UNM Computer Science

Data Mining



Sponsors

Paul Helman

Bob Veroff

The analysis of information is an area of Computer Science rapidly growing in importance. Data mining is an umbrella term that applies to a multitude of techniques for extracting from massive quantities of information various types of important, interesting, or unexpected phenomena. Because the information of interest is of a wide variety of natures, and because the type of phenomena which we seek varies and often is ill defined, many diverse technologies must be developed and applied in novel ways.

Our motivating applications are characterized by problems in which we are presented with a huge quantity of information, of which only a small fraction is of particular interest. Since it often is costly to determine whether an individual item truly is interesting (e.g., by investigating the source of that information), resource limitations require that we prioritize the information so that the few items of interest are the ones we choose to pursue. By providing a prioritization, rather than simply a classification, the boundary separating the items eliciting decisions to pursue or not is dynamic; one can pursue the highest ranked items until time, money, or interest is exhausted, and the remaining items implicitly are discarded.

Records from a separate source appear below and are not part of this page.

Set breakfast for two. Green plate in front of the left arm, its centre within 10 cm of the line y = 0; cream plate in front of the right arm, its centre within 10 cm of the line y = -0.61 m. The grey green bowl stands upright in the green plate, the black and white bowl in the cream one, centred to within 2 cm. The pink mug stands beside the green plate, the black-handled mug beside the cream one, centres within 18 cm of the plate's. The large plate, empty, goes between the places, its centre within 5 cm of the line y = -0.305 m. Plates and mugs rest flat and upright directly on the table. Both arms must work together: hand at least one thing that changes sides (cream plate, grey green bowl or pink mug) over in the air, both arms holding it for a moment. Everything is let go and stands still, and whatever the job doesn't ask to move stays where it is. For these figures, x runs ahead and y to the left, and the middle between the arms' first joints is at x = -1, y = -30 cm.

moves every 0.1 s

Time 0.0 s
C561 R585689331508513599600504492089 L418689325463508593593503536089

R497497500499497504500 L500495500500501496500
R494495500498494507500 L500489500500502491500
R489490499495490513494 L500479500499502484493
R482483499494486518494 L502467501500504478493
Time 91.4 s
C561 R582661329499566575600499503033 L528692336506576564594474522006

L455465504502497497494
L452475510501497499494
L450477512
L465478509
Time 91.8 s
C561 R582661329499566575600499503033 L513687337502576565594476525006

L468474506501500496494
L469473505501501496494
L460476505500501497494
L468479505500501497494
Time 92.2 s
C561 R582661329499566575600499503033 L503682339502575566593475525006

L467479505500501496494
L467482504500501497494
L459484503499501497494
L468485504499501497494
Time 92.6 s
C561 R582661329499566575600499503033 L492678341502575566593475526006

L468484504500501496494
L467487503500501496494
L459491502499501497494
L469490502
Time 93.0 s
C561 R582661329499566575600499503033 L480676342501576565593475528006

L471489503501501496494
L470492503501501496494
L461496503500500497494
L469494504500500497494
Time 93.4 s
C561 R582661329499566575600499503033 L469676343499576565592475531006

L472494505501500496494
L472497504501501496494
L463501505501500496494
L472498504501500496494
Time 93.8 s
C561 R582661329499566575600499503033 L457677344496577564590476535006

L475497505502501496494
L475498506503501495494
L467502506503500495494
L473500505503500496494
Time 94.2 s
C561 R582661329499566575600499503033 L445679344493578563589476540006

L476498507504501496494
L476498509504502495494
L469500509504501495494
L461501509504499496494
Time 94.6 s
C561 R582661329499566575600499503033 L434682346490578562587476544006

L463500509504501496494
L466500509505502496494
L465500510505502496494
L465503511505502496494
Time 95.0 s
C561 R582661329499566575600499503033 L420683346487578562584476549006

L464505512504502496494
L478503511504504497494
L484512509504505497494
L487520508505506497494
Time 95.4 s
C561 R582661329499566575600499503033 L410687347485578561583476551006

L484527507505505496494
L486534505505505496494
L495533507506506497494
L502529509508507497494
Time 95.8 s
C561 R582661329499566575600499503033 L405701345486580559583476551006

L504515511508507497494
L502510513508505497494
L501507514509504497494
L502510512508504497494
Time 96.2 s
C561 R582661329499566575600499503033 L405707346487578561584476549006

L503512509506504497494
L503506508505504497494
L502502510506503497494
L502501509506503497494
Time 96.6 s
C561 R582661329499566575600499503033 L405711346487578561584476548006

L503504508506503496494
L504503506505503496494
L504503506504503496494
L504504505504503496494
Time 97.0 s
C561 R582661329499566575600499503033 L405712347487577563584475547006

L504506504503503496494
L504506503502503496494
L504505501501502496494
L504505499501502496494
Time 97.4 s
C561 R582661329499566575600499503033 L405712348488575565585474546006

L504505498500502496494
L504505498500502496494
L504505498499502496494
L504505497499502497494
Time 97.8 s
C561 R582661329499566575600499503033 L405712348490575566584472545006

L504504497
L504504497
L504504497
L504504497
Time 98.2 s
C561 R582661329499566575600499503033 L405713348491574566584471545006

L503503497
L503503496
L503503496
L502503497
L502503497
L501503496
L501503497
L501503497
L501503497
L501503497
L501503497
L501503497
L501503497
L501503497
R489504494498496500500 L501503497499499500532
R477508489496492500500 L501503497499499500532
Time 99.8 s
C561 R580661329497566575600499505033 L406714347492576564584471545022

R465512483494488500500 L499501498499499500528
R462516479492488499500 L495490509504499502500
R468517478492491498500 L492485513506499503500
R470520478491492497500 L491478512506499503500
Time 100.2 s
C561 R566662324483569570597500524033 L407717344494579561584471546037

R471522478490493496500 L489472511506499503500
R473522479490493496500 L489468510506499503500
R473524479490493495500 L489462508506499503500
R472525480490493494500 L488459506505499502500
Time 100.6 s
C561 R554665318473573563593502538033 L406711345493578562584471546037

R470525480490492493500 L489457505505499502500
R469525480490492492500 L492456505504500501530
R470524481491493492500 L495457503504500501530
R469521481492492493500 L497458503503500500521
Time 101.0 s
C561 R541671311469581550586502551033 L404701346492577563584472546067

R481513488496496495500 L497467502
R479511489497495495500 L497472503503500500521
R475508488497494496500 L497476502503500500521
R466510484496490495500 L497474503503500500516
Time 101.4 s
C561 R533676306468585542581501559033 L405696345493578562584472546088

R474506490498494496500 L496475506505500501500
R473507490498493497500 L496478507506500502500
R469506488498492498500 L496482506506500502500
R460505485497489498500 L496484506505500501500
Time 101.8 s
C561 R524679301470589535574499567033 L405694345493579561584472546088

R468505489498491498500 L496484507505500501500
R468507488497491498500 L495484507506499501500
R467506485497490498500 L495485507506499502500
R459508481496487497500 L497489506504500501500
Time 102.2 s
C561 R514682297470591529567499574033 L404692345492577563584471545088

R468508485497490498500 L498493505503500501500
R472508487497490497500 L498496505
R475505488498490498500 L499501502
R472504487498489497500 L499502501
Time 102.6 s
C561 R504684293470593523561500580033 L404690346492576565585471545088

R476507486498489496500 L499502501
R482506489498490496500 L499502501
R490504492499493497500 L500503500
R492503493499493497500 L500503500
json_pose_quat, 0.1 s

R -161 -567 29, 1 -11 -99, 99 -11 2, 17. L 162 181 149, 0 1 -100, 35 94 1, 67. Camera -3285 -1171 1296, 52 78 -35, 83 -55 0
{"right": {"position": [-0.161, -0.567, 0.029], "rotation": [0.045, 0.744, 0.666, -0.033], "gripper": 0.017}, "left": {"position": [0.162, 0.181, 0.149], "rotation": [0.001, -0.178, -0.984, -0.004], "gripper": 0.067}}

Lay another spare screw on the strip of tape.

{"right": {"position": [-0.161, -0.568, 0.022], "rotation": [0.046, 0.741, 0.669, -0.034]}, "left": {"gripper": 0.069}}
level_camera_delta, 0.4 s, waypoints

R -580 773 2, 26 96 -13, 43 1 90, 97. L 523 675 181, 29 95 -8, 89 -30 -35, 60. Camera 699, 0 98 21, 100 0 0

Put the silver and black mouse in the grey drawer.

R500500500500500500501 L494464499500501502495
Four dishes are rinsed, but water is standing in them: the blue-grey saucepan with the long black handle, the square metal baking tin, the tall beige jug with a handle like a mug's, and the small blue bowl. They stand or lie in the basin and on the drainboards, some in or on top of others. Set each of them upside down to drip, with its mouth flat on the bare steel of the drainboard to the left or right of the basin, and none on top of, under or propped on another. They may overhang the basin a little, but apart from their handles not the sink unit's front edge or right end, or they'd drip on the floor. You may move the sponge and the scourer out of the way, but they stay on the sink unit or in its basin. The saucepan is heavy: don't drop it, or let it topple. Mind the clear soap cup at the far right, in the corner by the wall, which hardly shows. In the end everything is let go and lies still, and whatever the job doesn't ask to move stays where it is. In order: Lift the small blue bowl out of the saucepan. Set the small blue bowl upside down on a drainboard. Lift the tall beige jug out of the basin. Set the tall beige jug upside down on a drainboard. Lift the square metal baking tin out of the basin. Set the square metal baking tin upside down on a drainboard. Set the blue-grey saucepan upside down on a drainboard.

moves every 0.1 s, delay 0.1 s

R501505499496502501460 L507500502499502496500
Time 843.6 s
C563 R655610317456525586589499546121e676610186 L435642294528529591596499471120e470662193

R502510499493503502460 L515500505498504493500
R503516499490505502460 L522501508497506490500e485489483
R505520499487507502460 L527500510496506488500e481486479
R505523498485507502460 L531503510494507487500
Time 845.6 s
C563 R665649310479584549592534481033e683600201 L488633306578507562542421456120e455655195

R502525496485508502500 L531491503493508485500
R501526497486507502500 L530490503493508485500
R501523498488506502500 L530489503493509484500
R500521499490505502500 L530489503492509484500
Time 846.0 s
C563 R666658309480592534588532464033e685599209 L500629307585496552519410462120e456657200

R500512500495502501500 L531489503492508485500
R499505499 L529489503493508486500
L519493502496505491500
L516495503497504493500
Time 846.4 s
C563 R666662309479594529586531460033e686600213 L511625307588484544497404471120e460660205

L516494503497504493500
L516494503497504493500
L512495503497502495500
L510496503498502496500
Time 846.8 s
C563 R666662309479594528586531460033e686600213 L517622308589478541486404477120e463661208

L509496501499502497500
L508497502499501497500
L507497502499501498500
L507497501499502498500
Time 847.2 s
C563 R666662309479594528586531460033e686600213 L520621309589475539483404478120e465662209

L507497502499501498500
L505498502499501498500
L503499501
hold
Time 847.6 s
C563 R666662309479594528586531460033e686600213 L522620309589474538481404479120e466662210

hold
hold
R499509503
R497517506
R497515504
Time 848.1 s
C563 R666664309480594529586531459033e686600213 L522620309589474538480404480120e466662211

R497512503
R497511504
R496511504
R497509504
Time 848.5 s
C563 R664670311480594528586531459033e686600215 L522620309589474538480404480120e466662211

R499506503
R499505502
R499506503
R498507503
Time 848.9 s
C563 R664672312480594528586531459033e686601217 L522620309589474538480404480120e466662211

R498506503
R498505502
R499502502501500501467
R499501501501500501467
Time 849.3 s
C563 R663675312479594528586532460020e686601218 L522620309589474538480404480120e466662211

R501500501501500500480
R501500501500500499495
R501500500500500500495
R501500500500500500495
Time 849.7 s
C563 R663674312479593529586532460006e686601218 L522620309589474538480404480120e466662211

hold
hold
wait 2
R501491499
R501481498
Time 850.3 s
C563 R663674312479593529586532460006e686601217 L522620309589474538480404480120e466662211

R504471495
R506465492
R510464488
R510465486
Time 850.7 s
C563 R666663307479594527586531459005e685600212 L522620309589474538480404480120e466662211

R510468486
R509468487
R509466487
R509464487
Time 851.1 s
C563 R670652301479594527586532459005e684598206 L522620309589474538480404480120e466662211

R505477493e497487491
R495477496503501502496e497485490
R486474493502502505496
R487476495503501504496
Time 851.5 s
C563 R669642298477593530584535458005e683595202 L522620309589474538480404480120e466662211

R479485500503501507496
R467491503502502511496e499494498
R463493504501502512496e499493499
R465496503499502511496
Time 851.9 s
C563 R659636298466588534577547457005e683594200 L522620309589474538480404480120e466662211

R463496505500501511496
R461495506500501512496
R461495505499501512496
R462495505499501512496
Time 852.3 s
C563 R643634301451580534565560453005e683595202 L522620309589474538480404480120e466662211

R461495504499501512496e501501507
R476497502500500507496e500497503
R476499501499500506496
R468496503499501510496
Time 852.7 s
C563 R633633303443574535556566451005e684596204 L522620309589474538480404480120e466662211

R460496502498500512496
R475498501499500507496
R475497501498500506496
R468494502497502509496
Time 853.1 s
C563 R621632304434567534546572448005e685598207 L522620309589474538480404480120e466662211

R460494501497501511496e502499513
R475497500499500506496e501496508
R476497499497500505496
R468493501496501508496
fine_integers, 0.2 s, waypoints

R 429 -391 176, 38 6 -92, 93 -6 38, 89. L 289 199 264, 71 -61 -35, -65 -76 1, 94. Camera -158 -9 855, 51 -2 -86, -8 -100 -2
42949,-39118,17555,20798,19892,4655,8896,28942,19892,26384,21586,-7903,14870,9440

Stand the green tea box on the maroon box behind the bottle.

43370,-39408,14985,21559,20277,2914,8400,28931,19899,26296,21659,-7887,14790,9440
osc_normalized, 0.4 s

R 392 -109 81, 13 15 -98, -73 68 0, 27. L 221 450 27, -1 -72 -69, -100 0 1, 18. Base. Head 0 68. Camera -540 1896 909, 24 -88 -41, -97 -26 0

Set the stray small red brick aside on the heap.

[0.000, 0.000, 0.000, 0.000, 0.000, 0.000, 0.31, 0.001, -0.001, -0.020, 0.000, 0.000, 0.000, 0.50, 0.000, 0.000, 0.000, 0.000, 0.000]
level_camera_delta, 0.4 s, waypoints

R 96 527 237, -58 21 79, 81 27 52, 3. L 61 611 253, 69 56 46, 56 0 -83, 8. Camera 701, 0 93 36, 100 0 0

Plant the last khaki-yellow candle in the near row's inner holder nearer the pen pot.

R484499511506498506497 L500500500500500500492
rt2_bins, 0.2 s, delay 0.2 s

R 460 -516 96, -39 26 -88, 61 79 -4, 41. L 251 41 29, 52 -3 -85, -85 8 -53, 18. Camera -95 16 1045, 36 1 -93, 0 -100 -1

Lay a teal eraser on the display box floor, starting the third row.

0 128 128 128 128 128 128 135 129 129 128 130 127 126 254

We are engaged in an ongoing effort to develop prioritization systems, with our research emphasizing algorithmic and statistical components of the solution. The value of such prioritization systems is ever increasing in the context of today's information explosion, where one often is flooded with an overwhelming quantity of information and must make snap decisions under uncertainty. Important application areas include computer security, telecommunications, document retrieval, radio astronomy, and biomedical testing.